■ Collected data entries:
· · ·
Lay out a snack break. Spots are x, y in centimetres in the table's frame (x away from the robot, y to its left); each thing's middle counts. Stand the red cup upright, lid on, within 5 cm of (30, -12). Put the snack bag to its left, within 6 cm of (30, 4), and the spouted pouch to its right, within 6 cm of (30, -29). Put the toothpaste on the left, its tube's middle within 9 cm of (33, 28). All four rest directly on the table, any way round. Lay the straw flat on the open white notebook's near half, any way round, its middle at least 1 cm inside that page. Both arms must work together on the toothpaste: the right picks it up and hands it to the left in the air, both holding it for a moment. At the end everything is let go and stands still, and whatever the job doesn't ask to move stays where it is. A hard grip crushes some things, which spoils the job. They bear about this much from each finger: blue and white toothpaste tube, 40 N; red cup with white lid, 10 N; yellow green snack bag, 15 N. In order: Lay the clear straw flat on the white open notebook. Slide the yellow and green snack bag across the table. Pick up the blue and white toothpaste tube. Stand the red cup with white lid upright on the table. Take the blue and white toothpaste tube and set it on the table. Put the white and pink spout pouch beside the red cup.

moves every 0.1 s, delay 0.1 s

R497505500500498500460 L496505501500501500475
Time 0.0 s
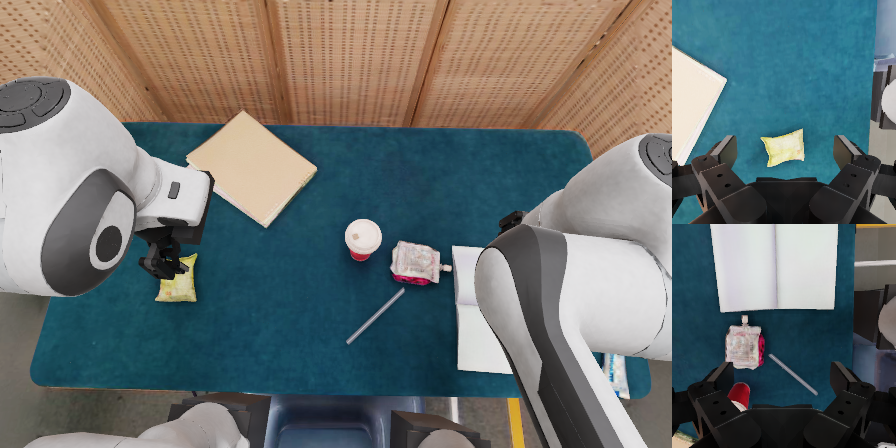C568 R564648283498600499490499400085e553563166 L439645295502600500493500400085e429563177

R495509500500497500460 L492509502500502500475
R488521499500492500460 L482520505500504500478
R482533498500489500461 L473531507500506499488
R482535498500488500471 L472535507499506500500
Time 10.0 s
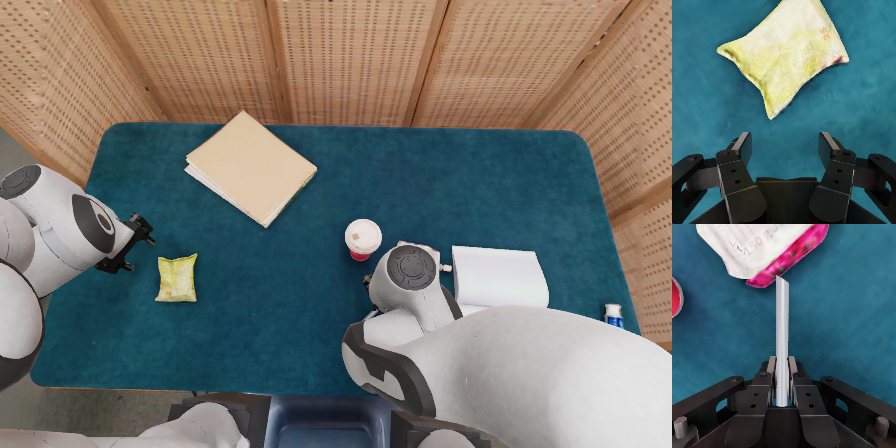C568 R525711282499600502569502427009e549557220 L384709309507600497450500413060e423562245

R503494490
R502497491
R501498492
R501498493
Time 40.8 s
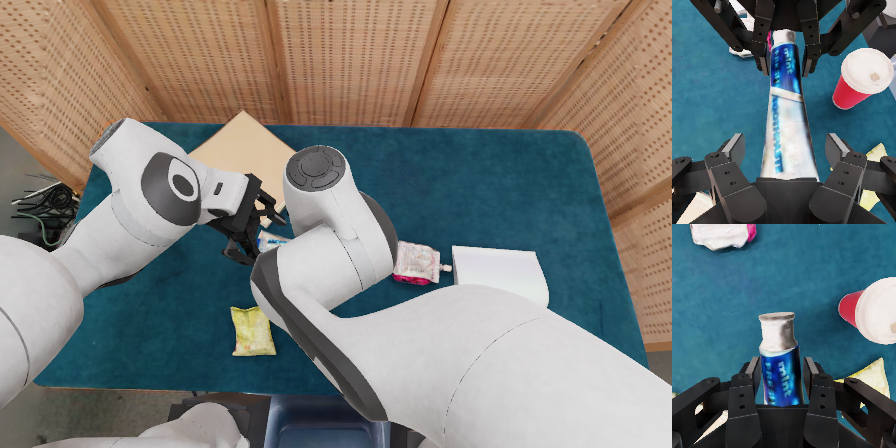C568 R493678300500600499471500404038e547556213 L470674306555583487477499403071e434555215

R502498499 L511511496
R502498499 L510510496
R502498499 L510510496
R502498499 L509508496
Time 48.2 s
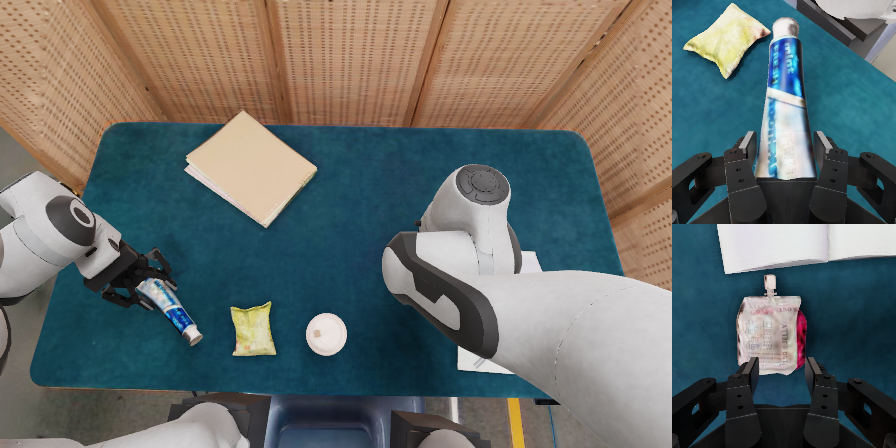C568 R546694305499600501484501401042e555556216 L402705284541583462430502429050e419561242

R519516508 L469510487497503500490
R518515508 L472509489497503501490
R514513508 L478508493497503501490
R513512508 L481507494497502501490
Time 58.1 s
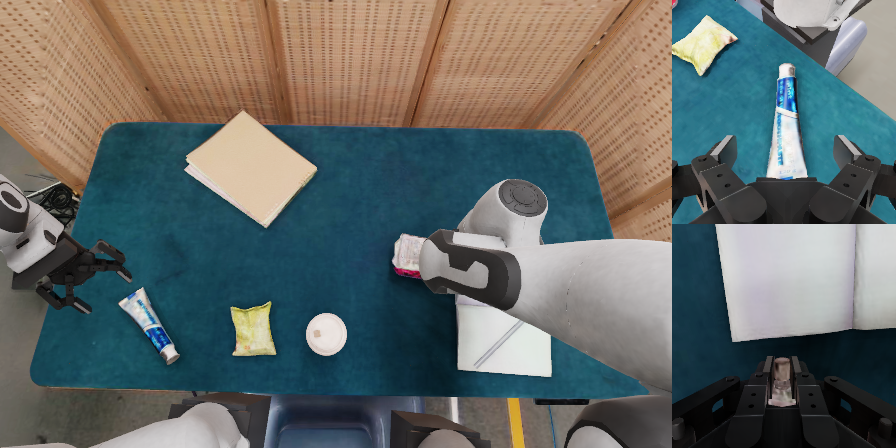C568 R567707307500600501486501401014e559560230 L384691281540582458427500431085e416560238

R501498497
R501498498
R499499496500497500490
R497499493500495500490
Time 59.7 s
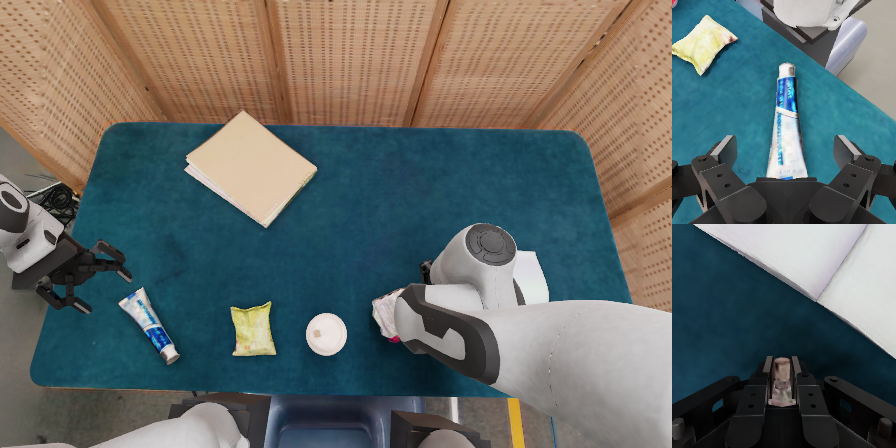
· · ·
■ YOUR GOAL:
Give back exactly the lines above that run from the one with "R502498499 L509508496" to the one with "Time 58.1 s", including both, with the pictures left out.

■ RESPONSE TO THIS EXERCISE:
R502498499 L509508496
Time 48.2 s
C568 R546694305499600501484501401042e555556216 L402705284541583462430502429050e419561242

R519516508 L469510487497503500490
R518515508 L472509489497503501490
R514513508 L478508493497503501490
R513512508 L481507494497502501490
Time 58.1 s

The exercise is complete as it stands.